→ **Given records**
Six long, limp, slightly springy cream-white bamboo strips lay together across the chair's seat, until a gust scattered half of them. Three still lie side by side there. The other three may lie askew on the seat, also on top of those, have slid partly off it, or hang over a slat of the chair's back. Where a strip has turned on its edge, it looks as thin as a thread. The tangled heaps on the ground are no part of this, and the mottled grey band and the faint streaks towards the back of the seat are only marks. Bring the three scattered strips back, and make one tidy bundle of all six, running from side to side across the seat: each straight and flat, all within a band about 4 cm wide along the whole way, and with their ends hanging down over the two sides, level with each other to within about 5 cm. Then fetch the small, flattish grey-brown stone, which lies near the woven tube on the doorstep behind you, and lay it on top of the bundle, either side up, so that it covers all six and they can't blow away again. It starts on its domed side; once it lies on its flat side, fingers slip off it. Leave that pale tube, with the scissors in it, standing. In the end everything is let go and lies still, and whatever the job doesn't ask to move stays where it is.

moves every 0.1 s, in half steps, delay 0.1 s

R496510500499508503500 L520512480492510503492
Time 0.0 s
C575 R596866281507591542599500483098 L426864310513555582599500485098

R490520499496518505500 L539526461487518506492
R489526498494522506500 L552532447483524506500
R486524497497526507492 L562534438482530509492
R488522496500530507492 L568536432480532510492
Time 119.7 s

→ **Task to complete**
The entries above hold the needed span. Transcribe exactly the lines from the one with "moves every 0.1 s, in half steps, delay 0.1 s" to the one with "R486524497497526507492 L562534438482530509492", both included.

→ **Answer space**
moves every 0.1 s, in half steps, delay 0.1 s

R496510500499508503500 L520512480492510503492
Time 0.0 s
C575 R596866281507591542599500483098 L426864310513555582599500485098

R490520499496518505500 L539526461487518506492
R489526498494522506500 L552532447483524506500
R486524497497526507492 L562534438482530509492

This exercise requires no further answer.